To estimate quantitative performance of these indicator ingredient candidates as well as to determine components which can be utilized for identifying Java type citronella oil, a citronella oil J1 samples with various concentrations ranging from 2 to 1000 ppm were analyzed using GC-MS. All 14 compounds listed in ISO 3848 were detected in samples of 100 ppm or higher. Given the 1-10 wt% citronella oil content in a typical insect repellent (spray type) and the 10-100 fold dilution of the product during sample preparation for GC-MS analysis, all 14 ISO listed compounds can be utilized for identifying Java type citronella oil. We recommend identifying as many of the 14 ISO-listed compounds as possible to determine the presence of Java type citronella oil in a given product, and suggest that at least 10 ISO-listed compounds whose percent area value of 1% or greater be identified.

Three indicator ingredient candidates for content analysis were detected with a signal-to-noise ratio of 10 or higher, even when the sample was diluted down to 5 ppm. Table 5 lists the characteristics of calibration curves constructed using individual or combinations of indicator ingredient candidates. The effectiveness of a calibration was evaluated based on the coefficient of determination (R²) and the RSD of the calibration factor (CF), a measure of the chromatographic response of a target analyte relative to the mass injected.^19,20 Generally, if the RSD of CF is the same as or less than 20%, the constructed linear model is considered representative.²⁰ According to Notice No. 2022-26 from the Korean Ministry of Environment, quality control (QC) target values for R² and RSD of CF are set at 0.98 or higher and 25% or less, respectively.

Table 5. Characteristics of calibration curves constructed by chromatographic areas of individual or combnations of indicator ingredient candidates obtained by GC-MS.

^a RSD of CF: relative standard deviation (RSD) of calibration factor (CF), CF = (A_x)/(C_x), where A_x is area of the compound and C_x is the concentraion of the compound.

As detailed in Table 5, all R² values meet the QC target values, whereas the RSD of CF for geraniol does not satisfy this criterion.There are two possible ways to fix this problem.
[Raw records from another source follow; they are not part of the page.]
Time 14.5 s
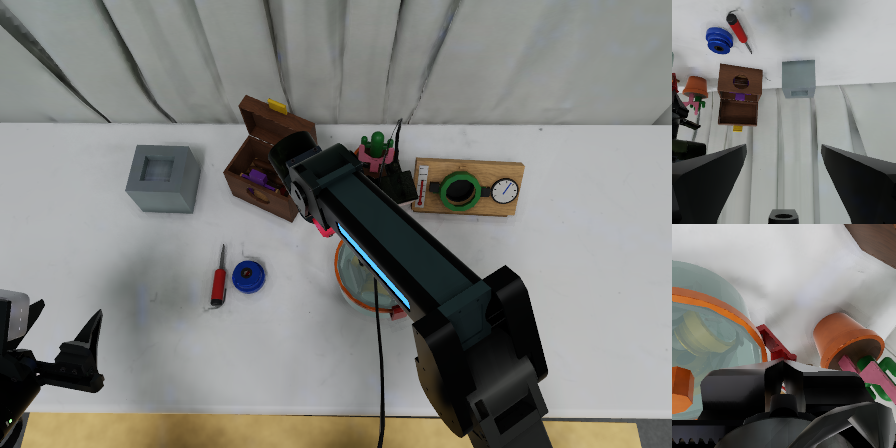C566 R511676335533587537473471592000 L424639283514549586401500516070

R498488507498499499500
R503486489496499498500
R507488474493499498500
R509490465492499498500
One method is to employ isotope-labeled geraniol as an internal standard to account for the variation in response due to differences in concentration. Another approach is to exclude geraniol from the indicator ingredients. Indeed, geraniol is also found at other essential oils such as palmarosa oil, geranium oil, rose oil, and lemongrass oil.¹⁷ Therefore, it is better to exclude geraniol from the indicator ingredients for the citronella oil.

Overall, for identifying Java type citronella oil, it is necessary to check as many of the 14 ISO-listed compounds as possible, depending on citronella oil concentration. To determine the content of citronella oil in a given consumer chemical product, using either citronellal alone or a combination of citronellal and citronellol as indicator ingredients can be effective.

Conclusions

In this study, the comprehensive analysis of citronella oil products was performed by both GC-MS and GC-FID methods. The Java type samples showed a surprisingly consistent composition ratio regardless of origin, given that they are NCSs, while the Ceylon type samples showed high variability in composition ratio. The selection of indicator ingredients for content analysis was based on a comprehensive evaluation of their abundance, consistency in composition, and uniqueness. As a result, citronellal and citronellol have emerged as the most reliable indicators due to their consistent presence and strong quantitative performance. Overall, this study outlines a strategy for selecting indicator ingredients for a NCS. Further evaluation of quantitative performance, including the use of an appropriate internal standard, will be conducted in the near future.